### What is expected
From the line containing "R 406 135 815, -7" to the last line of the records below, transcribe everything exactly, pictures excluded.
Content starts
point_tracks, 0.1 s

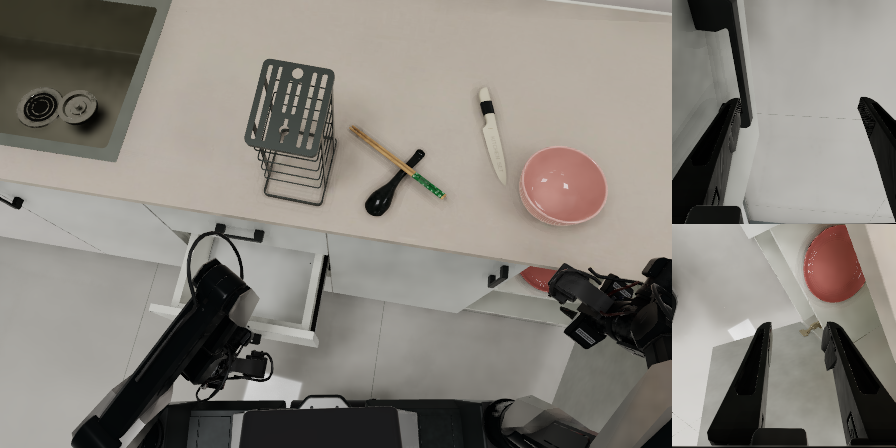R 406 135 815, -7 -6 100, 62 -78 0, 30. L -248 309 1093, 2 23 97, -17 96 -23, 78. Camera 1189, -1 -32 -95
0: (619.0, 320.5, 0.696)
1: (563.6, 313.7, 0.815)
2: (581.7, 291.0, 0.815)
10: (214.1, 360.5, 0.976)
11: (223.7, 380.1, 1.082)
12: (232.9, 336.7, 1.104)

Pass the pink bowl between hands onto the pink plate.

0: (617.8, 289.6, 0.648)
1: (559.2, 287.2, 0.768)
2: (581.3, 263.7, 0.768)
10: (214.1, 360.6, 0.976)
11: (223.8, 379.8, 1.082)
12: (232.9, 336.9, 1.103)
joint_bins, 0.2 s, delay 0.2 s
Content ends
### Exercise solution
R 406 135 815, -7 -6 100, 62 -78 0, 30. L -248 309 1093, 2 23 97, -17 96 -23, 78. Camera 1189, -1 -32 -95
0: (619.0, 320.5, 0.696)
1: (563.6, 313.7, 0.815)
2: (581.7, 291.0, 0.815)
10: (214.1, 360.5, 0.976)
11: (223.7, 380.1, 1.082)
12: (232.9, 336.7, 1.104)

Pass the pink bowl between hands onto the pink plate.

0: (617.8, 289.6, 0.648)
1: (559.2, 287.2, 0.768)
2: (581.3, 263.7, 0.768)
10: (214.1, 360.6, 0.976)
11: (223.8, 379.8, 1.082)
12: (232.9, 336.9, 1.103)
joint_bins, 0.2 s, delay 0.2 s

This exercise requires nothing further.